Opinion: Four things I learned volunteering

OPINION: Over the past eight years I have done the following and not been paid for it: stood more than ankle deep in filthy silt,  spent hours putting stickers on French library books, and chased a mouse that managed to wiggle its way through the bars of its cage right in front of me.

I've done a whole bunch of other stuff too, but I feel like those three incidents show the range of roles you can end up doing for organisations that need the work done and can't always offer payment.

Below are the four main things I have learned while volunteering.

It sucks sometimes

 

I've spent more than one morning alone surrounded by dozens of animals run off my feet trying to clean up after them. Sometimes when you're doing a job people don't get paid for its hard to get shifts filled and you end up alone.

It's hard work and never quite feels like it's going to let up, but you keep going because if you don't get it done either somebody who gets paid to do another job will do it, or it won't get done.

It can also often be heartbreaking. I spent three days after the February 2011 earthquake digging silt with the Student Volunteer Army in what's now the red zone. It was backbreaking and dirty, mucky stuff, that always ended in me having to scrub black silt out from under my fingernails.

One of the standout memories from that week is standing next to an elderly resident as she counted the cracks in her home's foundation, wondering if this house was safe to still be in. I never saw her again after that day, but I hope she had support with her during the weeks, months and years after the quake because her house did not look in good shape.

It rules sometimes

 

Nearly 10 years on my other memory is rolling into the red zone with other members of the SVA to cheers from the locals. It felt really good to be helping out in, what was for some of them, quite literally a shitty time, even if all we could do is get the mud and sand that littered their streets out of their back gardens.

So yeah, it was heartbreaking and I couldn't decide if I hated being in charge of a spade or wheelbarrow more, but at least I felt like I was getting something done at a time when most of the city was stuck with the trauma of a very recent natural disaster.

Students with shovels and wheelbarrows digging silt off the street.
Canterbury University students clean up the streets after the earthquake. Photo credit: Getty

In my current volunteer role if we have enough people on I get a couple of quiet minutes to just hang out with the animals. It's a shelter, but they need socialisation and I am happy to give it, so that's a nice time and makes up for the hours you spend up to your elbows in dishes and dirty litter trays.

Empathy will drive you, but you need to keep it in check

 

Compassion fatigue is a thing. It used to be mostly felt among health professionals, but I was genuinely warned about it when I started my current volunteer role. You need to avoid getting mentally burnt out dealing with sad stuff.

That being said, it's really hard to avoid going over the top, getting emotionally attached to every animal, taking on every shift you can so things aren't too understaffed and spending your time between shifts thinking about what you left behind.

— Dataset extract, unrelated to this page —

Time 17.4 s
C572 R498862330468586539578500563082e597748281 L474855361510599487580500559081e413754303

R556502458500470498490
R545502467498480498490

But you can't give your best if you're burnt out and caring for 10 pets you adopted because you felt sorry for them.  You have to find a balance and trust that yes, it seems hard now, but it will be hard next month, too, and you need to focus on what you can give within your limitations.

Charities have like no money

 

I'm always shocked at what lengths charities go to in order to save a bit of coin. Particularly in the area of animal care, when ensuring an animal has the correct food can be extremely expensive.

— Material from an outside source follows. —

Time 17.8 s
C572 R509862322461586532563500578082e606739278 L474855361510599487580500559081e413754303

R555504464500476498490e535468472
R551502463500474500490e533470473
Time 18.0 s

Everything is reused or recycled until it can't be used anymore, with some broken items repurposed for a new use rather than thrown out. Nobody misses out, but it's a far cry from the shiny corporate world.

What amazed me at my organisation was the sheer range of work that needs to be done and is taken up by volunteers. I can't imagine the organisation being able to switch the workforce over to paid in a hurry.

In fact, the CEO of the SPCA told me this herself about a year ago for a story.

"We rely so heavily on our volunteers in all areas of the organisation," Andrea Midgen said.

"They are the backbone of the organisation. We truly wouldn’t be able to run the SPCA without them."

So maybe it's worth finding out if a charity near you needs a hand.

Katie Fitzgerald is a Digital News Producer for Newshub and has worked in volunteer roles for several years.